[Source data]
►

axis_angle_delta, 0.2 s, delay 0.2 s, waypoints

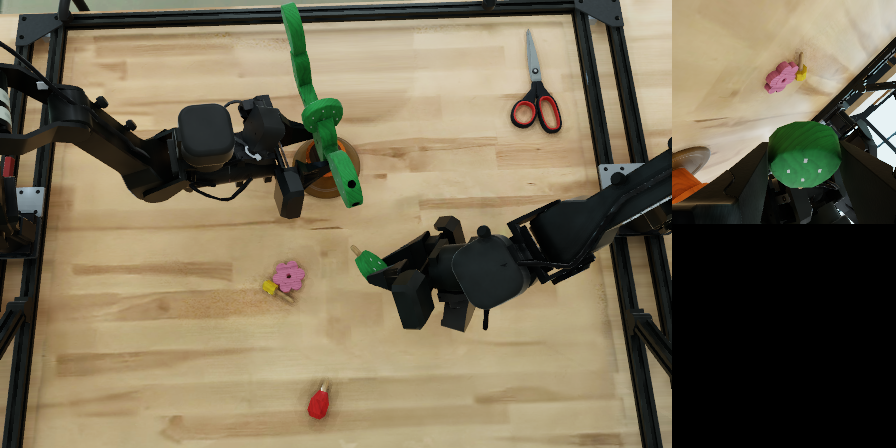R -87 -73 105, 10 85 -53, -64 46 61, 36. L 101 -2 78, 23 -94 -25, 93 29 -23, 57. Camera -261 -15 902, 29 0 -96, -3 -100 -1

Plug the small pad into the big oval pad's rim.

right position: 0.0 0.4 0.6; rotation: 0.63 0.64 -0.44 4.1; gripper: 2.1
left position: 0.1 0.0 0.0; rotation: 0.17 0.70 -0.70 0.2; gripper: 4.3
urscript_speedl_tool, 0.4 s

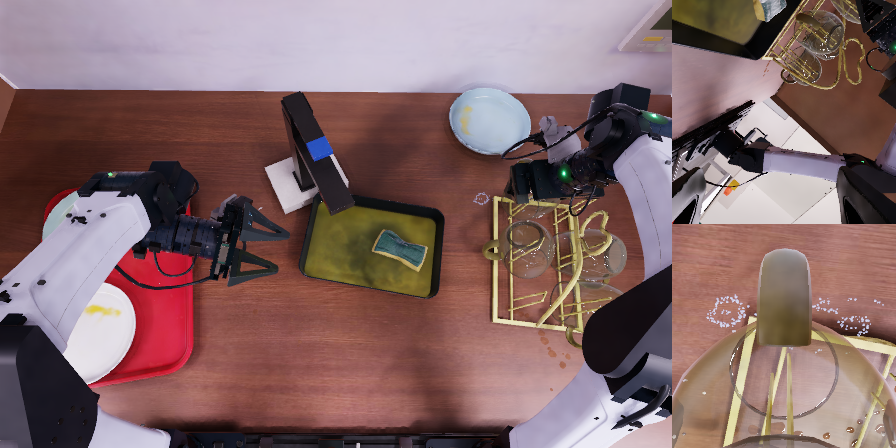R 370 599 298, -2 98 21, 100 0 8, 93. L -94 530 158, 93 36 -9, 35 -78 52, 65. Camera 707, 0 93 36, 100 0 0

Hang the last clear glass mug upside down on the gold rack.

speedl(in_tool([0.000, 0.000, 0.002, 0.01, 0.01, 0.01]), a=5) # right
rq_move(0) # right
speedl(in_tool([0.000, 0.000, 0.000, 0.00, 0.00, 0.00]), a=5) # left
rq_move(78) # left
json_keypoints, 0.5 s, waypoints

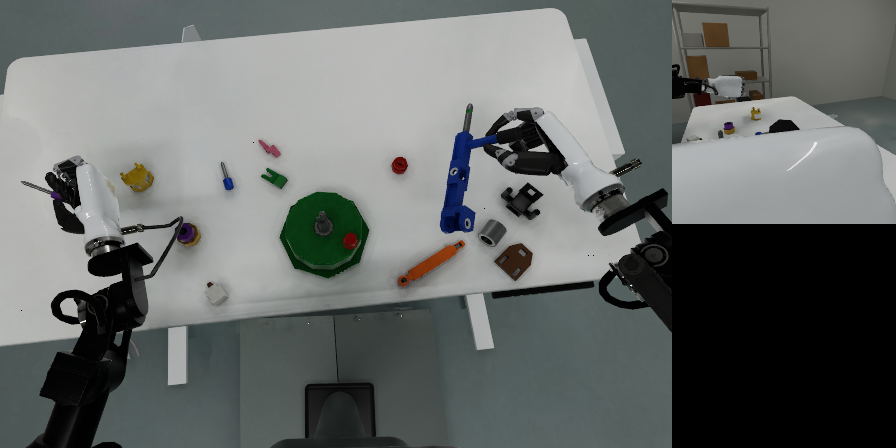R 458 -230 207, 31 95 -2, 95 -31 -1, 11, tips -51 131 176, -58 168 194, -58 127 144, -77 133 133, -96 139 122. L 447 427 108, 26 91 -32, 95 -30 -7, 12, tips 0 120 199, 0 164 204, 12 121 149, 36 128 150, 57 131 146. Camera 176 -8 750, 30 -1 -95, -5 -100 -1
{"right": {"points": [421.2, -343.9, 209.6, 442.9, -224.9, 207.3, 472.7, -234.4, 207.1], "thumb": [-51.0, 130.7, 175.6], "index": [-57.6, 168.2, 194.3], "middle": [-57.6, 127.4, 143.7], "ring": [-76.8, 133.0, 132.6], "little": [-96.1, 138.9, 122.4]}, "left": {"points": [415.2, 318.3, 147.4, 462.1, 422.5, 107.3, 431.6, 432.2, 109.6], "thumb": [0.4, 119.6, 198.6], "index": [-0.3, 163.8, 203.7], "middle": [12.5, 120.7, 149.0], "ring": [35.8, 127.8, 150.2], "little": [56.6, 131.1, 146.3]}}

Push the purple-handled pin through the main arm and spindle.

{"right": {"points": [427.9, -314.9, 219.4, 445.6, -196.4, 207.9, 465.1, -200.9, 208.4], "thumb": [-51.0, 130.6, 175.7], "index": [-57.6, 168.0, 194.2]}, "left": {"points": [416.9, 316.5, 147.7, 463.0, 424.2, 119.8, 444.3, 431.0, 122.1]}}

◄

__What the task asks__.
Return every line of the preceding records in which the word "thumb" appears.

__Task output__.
{"right": {"points": [421.2, -343.9, 209.6, 442.9, -224.9, 207.3, 472.7, -234.4, 207.1], "thumb": [-51.0, 130.7, 175.6], "index": [-57.6, 168.2, 194.3], "middle": [-57.6, 127.4, 143.7], "ring": [-76.8, 133.0, 132.6], "little": [-96.1, 138.9, 122.4]}, "left": {"points": [415.2, 318.3, 147.4, 462.1, 422.5, 107.3, 431.6, 432.2, 109.6], "thumb": [0.4, 119.6, 198.6], "index": [-0.3, 163.8, 203.7], "middle": [12.5, 120.7, 149.0], "ring": [35.8, 127.8, 150.2], "little": [56.6, 131.1, 146.3]}}
{"right": {"points": [427.9, -314.9, 219.4, 445.6, -196.4, 207.9, 465.1, -200.9, 208.4], "thumb": [-51.0, 130.6, 175.7], "index": [-57.6, 168.0, 194.2]}, "left": {"points": [416.9, 316.5, 147.7, 463.0, 424.2, 119.8, 444.3, 431.0, 122.1]}}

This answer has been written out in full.